LCGC tak semerata dulu, tetapi Daihatsu tetap bertahan
Pasar LCGC pada tahun ini terlihat melemah, terutama di lini hatchback. Sri Agung Handayani, Marketing Director and Corporate Communication PT ADM, menjelaskan kontribusi LCGC MPV masih berada di kisaran rata-rata 5.500-5.600 unit per bulan, sama seperti tahun lalu, sedangkan LCGC hatchback turun dari sekitar 5.500 unit menjadi sekitar 4.500 unit per bulan.
Di tengah penurunan itu, Ayla dan model saudara kembarnya masih mampu mencatat penjualan sekitar 2.000-2.200 unit per bulan. Kondisi ini menunjukkan Daihatsu masih punya ruang kuat di kategori yang paling dekat dengan konsumen mobil pertama.
Pembeli mobil pertama masih jadi mesin utama
Sekitar 65 persen penjualan Daihatsu masih berasal dari first car buyer. Komposisi itu memperlihatkan bahwa merek ini belum bergeser jauh dari basis konsumen yang mencari mobil pertama dengan harga terjangkau dan biaya kepemilikan yang terkendali.
Segmen ini sangat sensitif terhadap harga, efisiensi bahan bakar, dan biaya penggunaan harian. Daihatsu menempatkan tiga faktor itu sebagai inti strategi produknya, sehingga model-modelnya tetap relevan bagi konsumen yang membutuhkan kendaraan keluarga sekaligus kendaraan harian.
Kuat di segmen harga bawah Rp300 juta
Kinerja Daihatsu juga solid di kendaraan dengan harga hingga Rp300 juta. Di segmen ini, pangsa pasarnya mencapai 32 persen, menandakan daya saing yang tidak hanya bergantung pada satu model andalan.

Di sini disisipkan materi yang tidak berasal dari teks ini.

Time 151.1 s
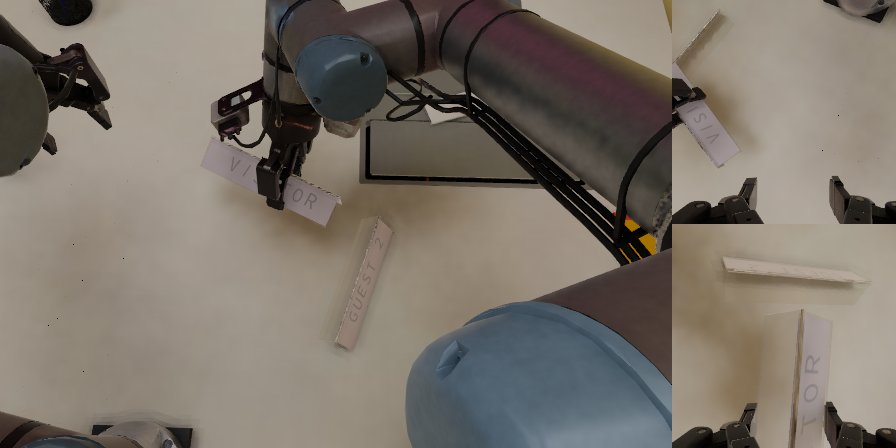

Pada kendaraan bermesin ICE dengan rentang harga yang sama, pangsa pasar Daihatsu bahkan mencapai 38 persen. Angka itu memperlihatkan bahwa produk konvensional Daihatsu masih punya tempat kuat di pasar yang luas dan kompetitif.
Wilayah penjualan yang luas ikut menopang posisi
Kekuatan Daihatsu tidak hanya bertumpu pada kota-kota besar. Penjualan di area rural dan remote mencapai 46 persen, jauh di atas total pasar yang berada di angka 33 persen, sementara kontribusi penjualan di luar Jabodetabek mencapai 81 persen dibanding rata-rata pasar nasional 67 persen.

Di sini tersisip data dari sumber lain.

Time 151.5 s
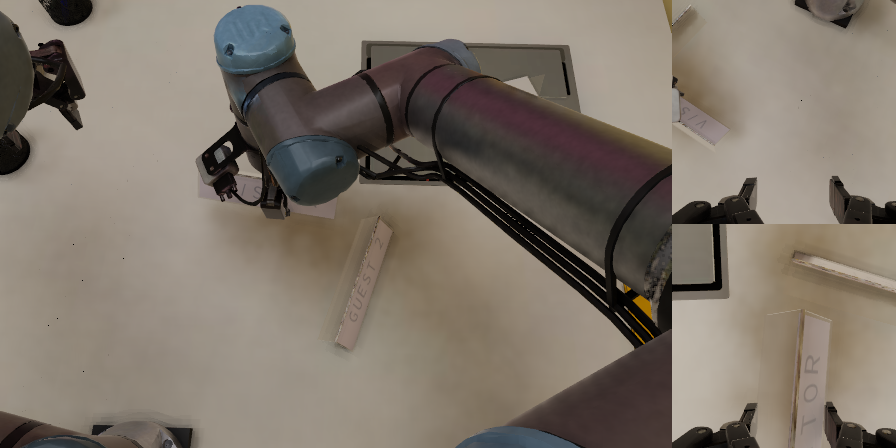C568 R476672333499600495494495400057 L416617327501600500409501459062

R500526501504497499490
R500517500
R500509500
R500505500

Sebaran penjualan itu membantu Daihatsu mempertahankan posisi nomor dua di berbagai wilayah seperti Jawa, Sumatera, Kalimantan, hingga Indonesia Bagian Timur. Jangkauan yang luas membuat merek ini tetap dekat dengan konsumen di banyak daerah, termasuk mereka yang membutuhkan kendaraan untuk mobilitas sehari-hari dan aktivitas usaha.
Layanan purnajual ikut memperkuat daya tahan merek
Daihatsu juga menopang penjualannya lewat jaringan layanan purnajual yang luas. Jaringan itu meliputi lebih dari 260 outlet, 170 bengkel resmi, 320 armada DMS, dan 3.320 part shop yang tersebar di lebih dari 500 kota dan kabupaten di Indonesia.

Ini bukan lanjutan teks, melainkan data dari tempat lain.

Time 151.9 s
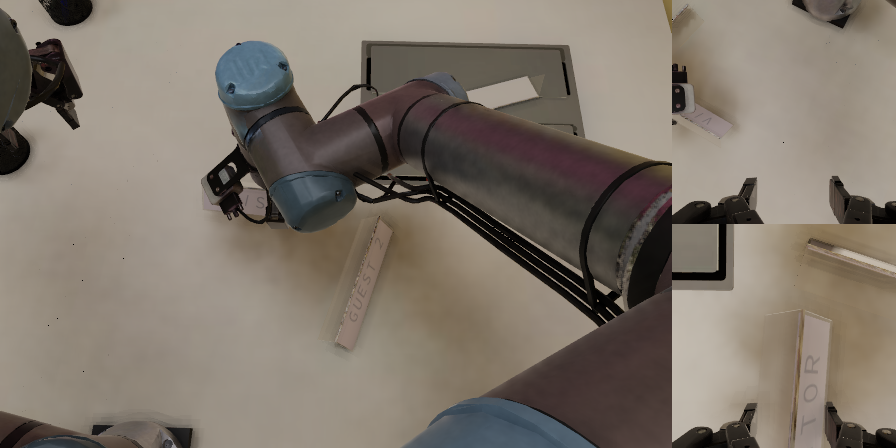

Sri Agung Handayani menyebut pencapaian ini menjadi motivasi bagi perusahaan untuk terus menghadirkan kendaraan yang sesuai kebutuhan masyarakat Indonesia. Kombinasi harga terjangkau, efisiensi bahan bakar, biaya kepemilikan ekonomis, dan dukungan layanan yang tersebar luas masih menjadi formula utama Daihatsu untuk bertahan kuat di segmen mobil murah.